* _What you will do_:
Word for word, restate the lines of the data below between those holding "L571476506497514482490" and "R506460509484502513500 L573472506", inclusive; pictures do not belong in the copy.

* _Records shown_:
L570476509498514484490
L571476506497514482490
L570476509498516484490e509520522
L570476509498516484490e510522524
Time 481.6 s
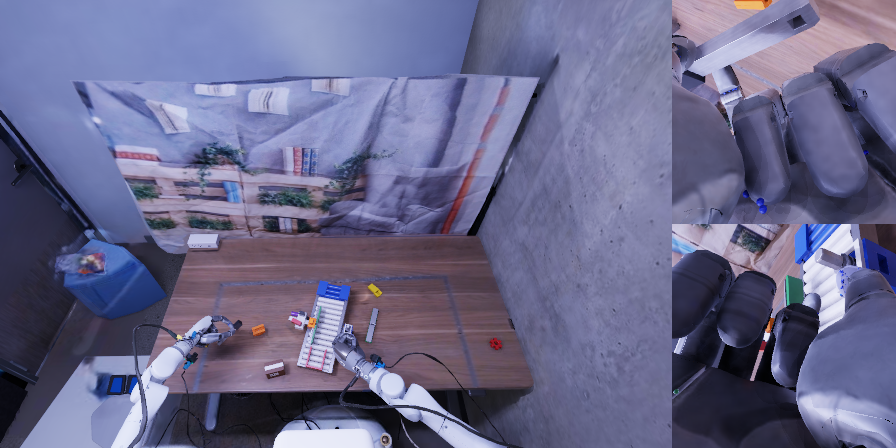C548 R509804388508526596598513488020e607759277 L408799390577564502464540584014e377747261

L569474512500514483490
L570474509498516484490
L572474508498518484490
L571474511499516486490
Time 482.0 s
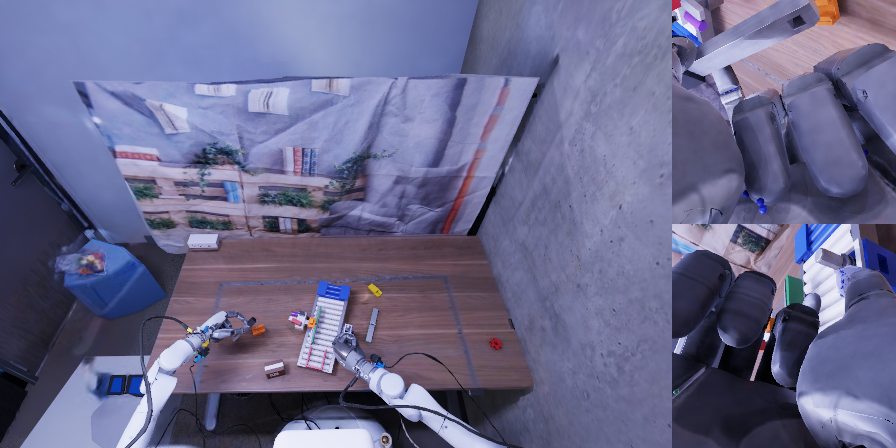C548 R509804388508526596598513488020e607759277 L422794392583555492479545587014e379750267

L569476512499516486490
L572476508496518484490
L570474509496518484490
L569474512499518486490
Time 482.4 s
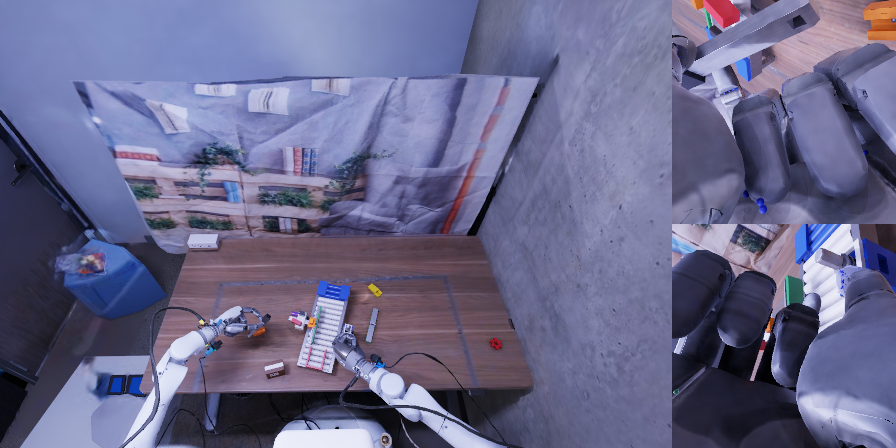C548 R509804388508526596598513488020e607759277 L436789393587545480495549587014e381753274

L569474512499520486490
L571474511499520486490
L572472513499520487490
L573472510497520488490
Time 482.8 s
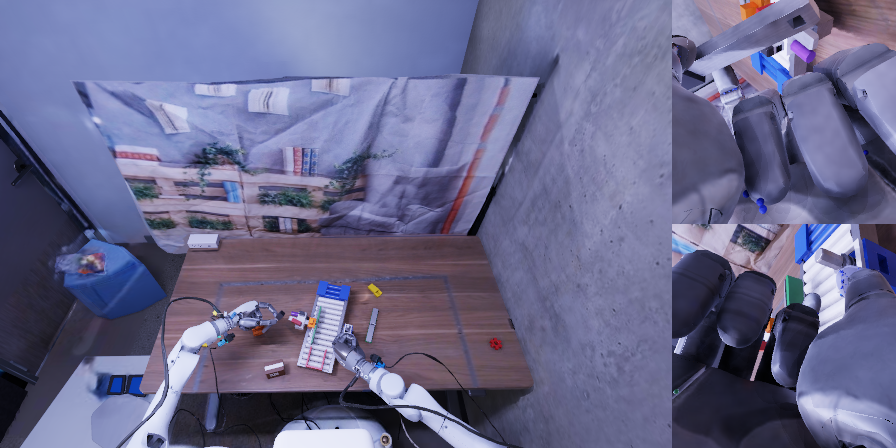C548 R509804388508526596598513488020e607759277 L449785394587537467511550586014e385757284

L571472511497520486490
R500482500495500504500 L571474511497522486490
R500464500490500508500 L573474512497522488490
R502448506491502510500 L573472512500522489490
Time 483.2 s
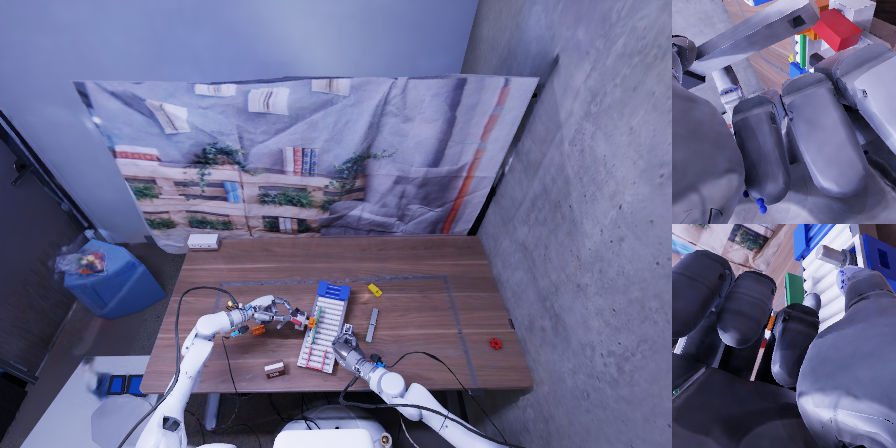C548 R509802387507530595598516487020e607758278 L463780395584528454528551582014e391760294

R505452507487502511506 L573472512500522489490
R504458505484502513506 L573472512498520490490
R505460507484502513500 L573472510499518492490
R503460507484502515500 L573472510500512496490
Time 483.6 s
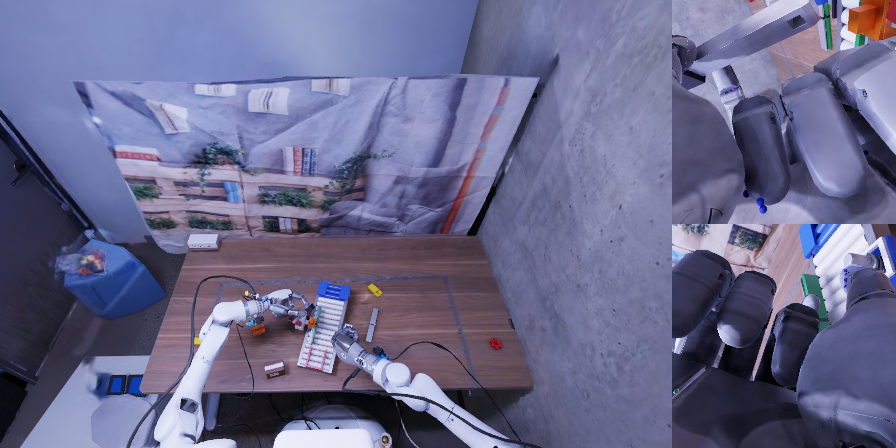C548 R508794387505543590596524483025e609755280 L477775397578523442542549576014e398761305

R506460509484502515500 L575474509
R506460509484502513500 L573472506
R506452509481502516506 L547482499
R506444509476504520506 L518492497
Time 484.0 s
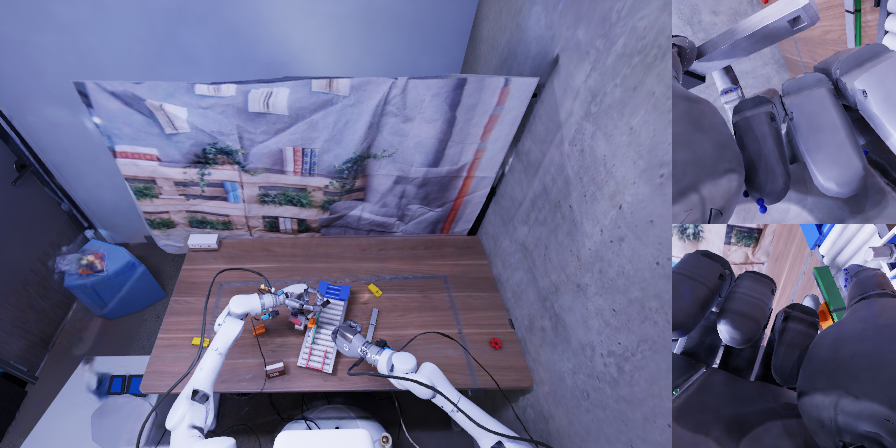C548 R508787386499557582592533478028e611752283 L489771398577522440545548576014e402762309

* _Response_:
L571476506497514482490
L570476509498516484490e509520522
L570476509498516484490e510522524
Time 481.6 s
C548 R509804388508526596598513488020e607759277 L408799390577564502464540584014e377747261

L569474512500514483490
L570474509498516484490
L572474508498518484490
L571474511499516486490
Time 482.0 s
C548 R509804388508526596598513488020e607759277 L422794392583555492479545587014e379750267

L569476512499516486490
L572476508496518484490
L570474509496518484490
L569474512499518486490
Time 482.4 s
C548 R509804388508526596598513488020e607759277 L436789393587545480495549587014e381753274

L569474512499520486490
L571474511499520486490
L572472513499520487490
L573472510497520488490
Time 482.8 s
C548 R509804388508526596598513488020e607759277 L449785394587537467511550586014e385757284

L571472511497520486490
R500482500495500504500 L571474511497522486490
R500464500490500508500 L573474512497522488490
R502448506491502510500 L573472512500522489490
Time 483.2 s
C548 R509802387507530595598516487020e607758278 L463780395584528454528551582014e391760294

R505452507487502511506 L573472512500522489490
R504458505484502513506 L573472512498520490490
R505460507484502513500 L573472510499518492490
R503460507484502515500 L573472510500512496490
Time 483.6 s
C548 R508794387505543590596524483025e609755280 L477775397578523442542549576014e398761305

R506460509484502515500 L575474509
R506460509484502513500 L573472506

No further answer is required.